Dessert du tartare

è l'alba minerale, e questo significa che non c'è ancora nulla che respiri. si intravedono su ogni orizzonte -e gli orizzonti sono innumerevoli, in un deserto- suggestivi sbrilluccichii di pietre, di minuscoli grani di sabbia accarezzati dal sole. la rotazione della terra sul suo asse fa cambiare i colori e le temperature. ma con calma. del resto non abbiamo fretta, il tempo non ci riguarda. il nostro sguardo è impersonale, cangiante. non ha niente delle caratteristiche di uno sguardo umano, è puro sguardo, non soffre e non gioisce delle visioni cui prende parte, delle visioni che esso stesso È. 
non perde la pazienza. è una specie di sguardo di dio.

oggi è l'ultimo del mese e dell'anno. la tradizione, la mia personalissima tradizione, esige che io pubblichi una riga almeno, prima che il mese finisca. e qui, figuriamoci, c'è di mezzo la fine di un anno intero: come posso astenermi dal pubblicare? per una volta voglio persino fregarmene se qualcuno mi legge o meno. è un problema che mi sono posto abbondantemente in questi mesi. non che mi infastidisca parlare da solo, lo faccio anche in metropolitana, oramai. però arriva un'età in cui si sente il bisogno di dare un senso alle cose, di evitare gli sprechi, di concentrarsi su questioni concrete, di cogliere i frutti e gli ortaggi di una pur disordinata politica agricola. e questo inevitabilmente relega il blog -specie un blog deserto e ininteressante come il mio- al rango di hobby & sport.
poco fa però sono andato a guardare le statistiche del blog, e a quanto pare qualcuno è passato di qui, negli ultimi tempi. ci sono state addirittura centinaia di contatti. qualcuno è passato di qui e non ci ha trovato niente. il deserto. e non ha lasciato traccia, in questo deserto. e però, credo, c'è ripassato e ripassato ancora nella speranza di trovare qualcosa di più. dico grazie a queste persone, le quali bene o male desiderano trovare qualcosa su questa pagina, qualcosa di più che un deserto, e con fiducia passano e ripassano di qua di tanto in tanto per vedere come vanno le cose.

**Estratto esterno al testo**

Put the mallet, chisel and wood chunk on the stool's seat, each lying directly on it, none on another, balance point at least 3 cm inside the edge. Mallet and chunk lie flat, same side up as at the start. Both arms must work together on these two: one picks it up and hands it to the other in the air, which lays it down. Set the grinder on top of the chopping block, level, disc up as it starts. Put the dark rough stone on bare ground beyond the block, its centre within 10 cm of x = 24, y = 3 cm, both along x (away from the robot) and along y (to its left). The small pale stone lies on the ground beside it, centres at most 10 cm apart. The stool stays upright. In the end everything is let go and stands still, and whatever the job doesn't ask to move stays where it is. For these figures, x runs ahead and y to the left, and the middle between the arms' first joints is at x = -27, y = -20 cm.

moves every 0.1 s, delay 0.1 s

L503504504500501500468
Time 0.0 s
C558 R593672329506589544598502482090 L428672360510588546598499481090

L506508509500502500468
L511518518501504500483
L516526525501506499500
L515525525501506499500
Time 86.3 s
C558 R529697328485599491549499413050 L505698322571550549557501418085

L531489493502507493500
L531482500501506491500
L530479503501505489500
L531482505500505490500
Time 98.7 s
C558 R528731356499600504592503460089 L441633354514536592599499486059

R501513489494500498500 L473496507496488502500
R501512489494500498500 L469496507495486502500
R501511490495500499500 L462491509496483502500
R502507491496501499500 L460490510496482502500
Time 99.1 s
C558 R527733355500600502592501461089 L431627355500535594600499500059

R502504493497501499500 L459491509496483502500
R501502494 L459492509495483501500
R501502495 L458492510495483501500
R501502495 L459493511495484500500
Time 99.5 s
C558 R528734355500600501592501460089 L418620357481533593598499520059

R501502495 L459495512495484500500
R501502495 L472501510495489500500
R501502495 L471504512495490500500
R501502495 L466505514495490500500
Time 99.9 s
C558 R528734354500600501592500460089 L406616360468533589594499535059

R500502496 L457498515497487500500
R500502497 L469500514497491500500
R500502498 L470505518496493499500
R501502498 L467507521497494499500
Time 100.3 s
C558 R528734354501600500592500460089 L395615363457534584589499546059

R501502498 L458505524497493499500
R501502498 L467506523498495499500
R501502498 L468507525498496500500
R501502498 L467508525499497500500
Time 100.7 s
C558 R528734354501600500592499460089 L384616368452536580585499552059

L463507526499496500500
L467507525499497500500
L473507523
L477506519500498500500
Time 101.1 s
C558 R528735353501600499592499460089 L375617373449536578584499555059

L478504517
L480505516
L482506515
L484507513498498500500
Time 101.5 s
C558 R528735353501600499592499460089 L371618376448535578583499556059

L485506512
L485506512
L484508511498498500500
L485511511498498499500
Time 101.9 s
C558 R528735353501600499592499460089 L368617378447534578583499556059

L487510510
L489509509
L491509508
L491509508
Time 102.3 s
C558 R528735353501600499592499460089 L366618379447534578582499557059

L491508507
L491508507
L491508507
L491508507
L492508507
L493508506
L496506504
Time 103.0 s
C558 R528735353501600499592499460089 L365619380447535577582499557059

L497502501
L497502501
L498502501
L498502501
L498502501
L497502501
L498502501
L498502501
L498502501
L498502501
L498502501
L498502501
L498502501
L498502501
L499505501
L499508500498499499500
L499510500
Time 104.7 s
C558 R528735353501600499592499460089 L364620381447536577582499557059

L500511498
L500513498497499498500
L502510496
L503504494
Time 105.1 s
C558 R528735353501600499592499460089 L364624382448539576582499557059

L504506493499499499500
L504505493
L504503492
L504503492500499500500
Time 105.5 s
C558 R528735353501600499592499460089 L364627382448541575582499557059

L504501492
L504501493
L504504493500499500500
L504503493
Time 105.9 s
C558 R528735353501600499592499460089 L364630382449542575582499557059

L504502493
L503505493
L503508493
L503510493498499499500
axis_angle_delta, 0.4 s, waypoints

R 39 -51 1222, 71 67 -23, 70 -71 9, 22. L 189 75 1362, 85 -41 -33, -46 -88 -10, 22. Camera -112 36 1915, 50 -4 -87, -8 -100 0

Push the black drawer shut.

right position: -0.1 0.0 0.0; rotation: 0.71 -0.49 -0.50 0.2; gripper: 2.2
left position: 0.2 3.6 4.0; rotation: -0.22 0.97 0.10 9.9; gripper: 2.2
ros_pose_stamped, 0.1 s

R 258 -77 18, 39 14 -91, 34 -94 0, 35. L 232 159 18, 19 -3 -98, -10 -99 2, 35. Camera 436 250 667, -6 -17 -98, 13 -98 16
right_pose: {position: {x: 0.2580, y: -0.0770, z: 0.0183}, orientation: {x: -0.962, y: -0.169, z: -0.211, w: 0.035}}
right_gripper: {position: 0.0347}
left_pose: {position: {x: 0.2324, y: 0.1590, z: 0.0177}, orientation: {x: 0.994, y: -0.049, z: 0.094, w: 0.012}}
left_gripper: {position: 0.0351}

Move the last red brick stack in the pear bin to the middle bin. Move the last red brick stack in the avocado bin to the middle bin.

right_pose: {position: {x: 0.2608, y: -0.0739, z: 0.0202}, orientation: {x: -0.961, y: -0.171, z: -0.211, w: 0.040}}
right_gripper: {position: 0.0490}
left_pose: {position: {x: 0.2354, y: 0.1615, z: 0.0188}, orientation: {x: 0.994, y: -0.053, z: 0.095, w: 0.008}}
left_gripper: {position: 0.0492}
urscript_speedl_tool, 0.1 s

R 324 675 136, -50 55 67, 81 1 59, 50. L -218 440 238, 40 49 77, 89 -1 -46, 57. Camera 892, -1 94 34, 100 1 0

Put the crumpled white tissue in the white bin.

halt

direi che scrivere oggi, che per l'appunto è l'ultimo dell'anno, sia un bel modo di ricominciare; di instillare una qualche forma di vita in questo deserto; di tracciargli attorno una parvenza di confine, non dico un muro di cinta e nemmeno una trincea, ma insomma, almeno una specie di raccordo anulare, con qualche cartello che aiuti gli avventori ad orientarsi nel deserto. del resto l'indistinzione è solo apparente, in un deserto. ci vuole un po' di pazienza. bisogna comportarsi come lo sguardo di dio. pazientare fregandosene del tempo; per uno sguardo senza corpo il tempo non esiste.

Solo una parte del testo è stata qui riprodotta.